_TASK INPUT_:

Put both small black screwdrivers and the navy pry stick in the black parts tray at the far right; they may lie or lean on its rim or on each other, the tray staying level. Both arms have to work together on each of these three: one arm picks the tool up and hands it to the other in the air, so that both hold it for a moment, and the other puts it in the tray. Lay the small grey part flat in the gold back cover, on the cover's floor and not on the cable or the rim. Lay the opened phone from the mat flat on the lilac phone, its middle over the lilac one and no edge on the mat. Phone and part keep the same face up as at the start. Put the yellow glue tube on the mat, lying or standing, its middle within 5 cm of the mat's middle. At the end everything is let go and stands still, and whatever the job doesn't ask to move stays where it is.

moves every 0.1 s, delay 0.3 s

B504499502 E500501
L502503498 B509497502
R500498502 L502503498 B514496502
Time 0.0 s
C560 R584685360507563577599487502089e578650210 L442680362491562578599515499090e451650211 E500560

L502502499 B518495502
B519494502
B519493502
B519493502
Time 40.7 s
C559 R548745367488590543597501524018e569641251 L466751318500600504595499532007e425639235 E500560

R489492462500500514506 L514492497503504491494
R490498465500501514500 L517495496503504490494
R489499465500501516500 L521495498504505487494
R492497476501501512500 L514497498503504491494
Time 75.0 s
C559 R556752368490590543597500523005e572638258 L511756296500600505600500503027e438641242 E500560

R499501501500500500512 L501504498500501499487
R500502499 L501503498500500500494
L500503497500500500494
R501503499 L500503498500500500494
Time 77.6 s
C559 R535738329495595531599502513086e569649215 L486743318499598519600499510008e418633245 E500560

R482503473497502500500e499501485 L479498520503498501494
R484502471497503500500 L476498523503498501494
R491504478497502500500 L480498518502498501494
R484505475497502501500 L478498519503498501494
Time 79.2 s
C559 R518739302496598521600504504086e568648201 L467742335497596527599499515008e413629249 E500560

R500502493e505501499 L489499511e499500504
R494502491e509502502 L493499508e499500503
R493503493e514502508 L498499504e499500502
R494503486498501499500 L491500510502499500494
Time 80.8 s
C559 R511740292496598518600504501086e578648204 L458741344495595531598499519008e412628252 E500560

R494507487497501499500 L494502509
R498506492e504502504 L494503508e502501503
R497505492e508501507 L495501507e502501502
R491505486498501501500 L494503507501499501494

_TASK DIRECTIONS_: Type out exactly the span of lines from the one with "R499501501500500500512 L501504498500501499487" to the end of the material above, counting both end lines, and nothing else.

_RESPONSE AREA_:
R499501501500500500512 L501504498500501499487
R500502499 L501503498500500500494
L500503497500500500494
R501503499 L500503498500500500494
Time 77.6 s
C559 R535738329495595531599502513086e569649215 L486743318499598519600499510008e418633245 E500560

R482503473497502500500e499501485 L479498520503498501494
R484502471497503500500 L476498523503498501494
R491504478497502500500 L480498518502498501494
R484505475497502501500 L478498519503498501494
Time 79.2 s
C559 R518739302496598521600504504086e568648201 L467742335497596527599499515008e413629249 E500560

R500502493e505501499 L489499511e499500504
R494502491e509502502 L493499508e499500503
R493503493e514502508 L498499504e499500502
R494503486498501499500 L491500510502499500494
Time 80.8 s
C559 R511740292496598518600504501086e578648204 L458741344495595531598499519008e412628252 E500560

R494507487497501499500 L494502509
R498506492e504502504 L494503508e502501503
R497505492e508501507 L495501507e502501502
R491505486498501501500 L494503507501499501494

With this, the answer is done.